それと、シンシア以外にも二名の妊娠が発覚致しました。

エルレイ様にご迷惑をおかけする事になってしまい、誠に申し訳ございません!」

二人はまた頭を下げて謝罪して来た。

そうか…。

俺の為に、妊娠しない様に気遣ってくれていたのか。

それは悪い事をしたと思い、二人に頭を上げるように言った。


「アドルフ、カリナ、俺の為に妊娠しない様に気遣っていてくれた事には感謝を伝える。

しかし、これからはそんな気遣いは無用だ。

妊娠したシンシア達を咎めるような事は決してするなよ!

分かったな!」

「「…はい、承知しました」」

二人は一瞬顔を見合わせながら、何とか了承してくれた。

「それから、妊娠したシンシア達を祝いたいと思うが、派手にやりすぎると気を使わせてしまう事になるだろう。

どの様に祝えばいいか、二人も一緒に考えてくれ!」

「「はい」」

三人で相談した結果、食事と花を贈る事に決まった。


「さて、祝いはそれでいいとして、今後は妊娠し子供を産む者も増えて来るだろう。

育児を受け持つ人を雇わないといけないな。

それから、教育を教える者も必要になるだろう」

「はい…」

「育児はリアネ城内で行うとして、教育は外で行う事にしようと思うがどうだろう?」

「外でとは、エルレイ様の仰っている意味が分かりかねます…」

「そうだな、今孤児院でも教育を行っているよな。

それを孤児院から分けて、教育だけをする場所を作ろうと思う。

そうすれば、効率的に基本的な教育を行うことが出来るだろう。

勿論、子供が将来的に使用人になるのであれば、専門の教育を別に受けさせる必要があるだろう。

しかし、基本的な部分はどの道に進むにしても同じはずだから、纏めた方が効率は良いのではないか?」

「確かにそうですが…」

「まぁ、俺の子供が出来たらそこに通わせることにすればいいし、何なら貴族達の子供も受け入れてもいいはずだ。

屋敷はいくらでも余っているのだからな」

二人は俺の提案を受け、顔を見合わせて目で相談をしているみたいだ…。

この世界には学校と言う物が存在しない。

俺もそうだったように、貴族は自宅に家庭教師を招いたり、使用人に教育を任せたりする。

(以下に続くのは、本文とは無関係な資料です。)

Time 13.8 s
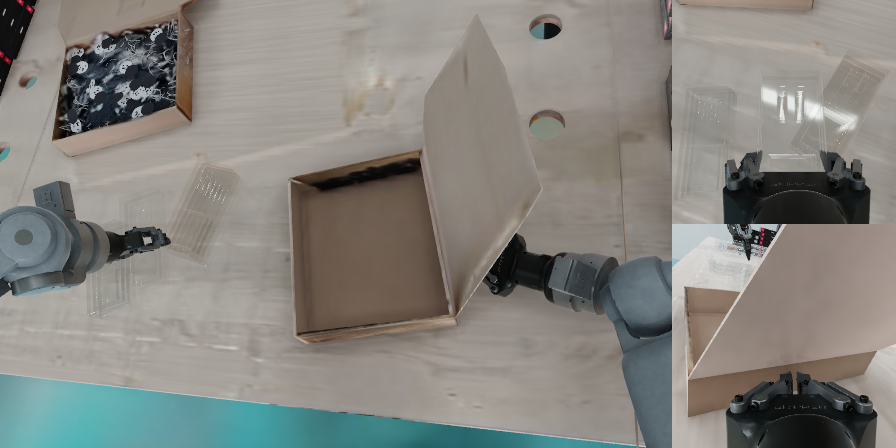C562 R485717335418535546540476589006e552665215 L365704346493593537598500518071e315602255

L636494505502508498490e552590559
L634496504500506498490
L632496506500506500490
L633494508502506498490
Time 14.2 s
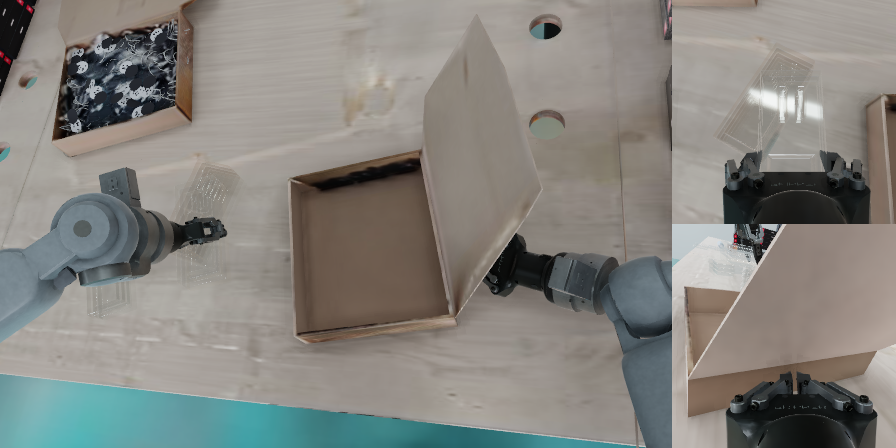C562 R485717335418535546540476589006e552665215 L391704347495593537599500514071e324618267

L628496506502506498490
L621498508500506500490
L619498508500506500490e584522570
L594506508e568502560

基礎学習を教える場所を作れば、子供を通わせる貴族も出て来るかも知れないからな。


「それから、剣術を教える場所も作れたらいいな。

武闘大会も定期的に開催できそうだし、剣術を習いたい者も出て来るだろう。

とは言え、先立つ物が無いので急ぐ必要はない。

先ずは、育児を受け持つ人を雇い入れるか、新しく使用人を雇うのが先だな。

その後、お金に余裕が出てきた段階で、教育の場を作っていく事にしたいと思う」

「畏まりました。早急に草案を纏めたいと思います」

「うん、よろしく頼む」

難民問題が解決し、俺の公爵就任でまた忙しくなった時期に申し訳ないとは思うが、子供が産まれてから対応しては遅すぎるからな。

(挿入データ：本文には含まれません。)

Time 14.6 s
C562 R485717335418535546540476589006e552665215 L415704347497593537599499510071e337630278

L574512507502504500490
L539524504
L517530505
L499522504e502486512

育児に関しては両親が行うのが理想だが、アドルフやカリナなど、重要な仕事に就いている者に育児休暇を与えるとなると大変な事になりそうだ…。

俺が頑張ってどうにかなるものでもないから、子供が産まれる前に育児を受け持ってくれる人を雇わなくてはならない。

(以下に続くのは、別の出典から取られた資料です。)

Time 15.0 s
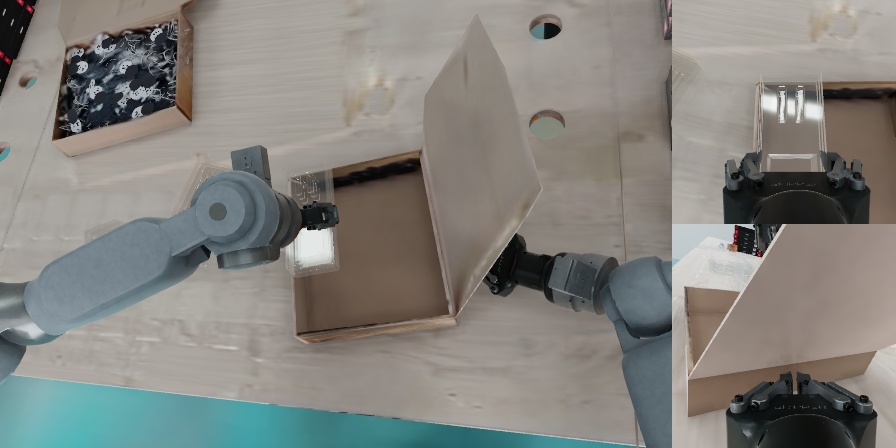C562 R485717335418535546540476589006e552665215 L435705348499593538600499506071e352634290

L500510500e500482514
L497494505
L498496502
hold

俺が公爵になってから五日後、両親、マデラン兄さん夫妻、ヴァルト兄さん夫妻がお祝いに駆けつけて来てくれた。

「エルレイ、おめでとう!」

「父上、ありがとうございます。ですが、言ってくれれば迎えに行ったのですけど…」

「なに、エルレイが街道整備してくれたおかげで一日もかからないし、祝いに来たのにエルレイを使う訳にはいかないからな」

「それに、公爵様呼びつけるのは気が引ける」

「そうだぞ!しかし、大人しくて可愛かったエルレイが公爵とは、いまだに信じられないな!」

「僕も同じ気持ちです」

マデラン兄さんは遠慮して俺の頭を撫でなかったが、ヴァルト兄さんは今まで通り俺の頭を力強く撫でてくれたのは嬉しかった。


その日の夕食時、父達にエンリーカ達を紹介した。

「キュロクバーラ王国王女、エンリーカ・フィル・キュロクバーラですわ」

「エレオノラ・フィル・キュロクバーラだよ!」

「リディア」

「ミディア」

「「フィル・キュロクバーラ」」

「四人の王女を頂いて来るとは…」

父達も流石に驚いていた。

あまり気にしては無かったが、エンリーカ達も王女なんだよな。

レオンが国王と言うより、一騎当千の武士!って感じだったから、エンリーカ達も王女とは認識していなかった。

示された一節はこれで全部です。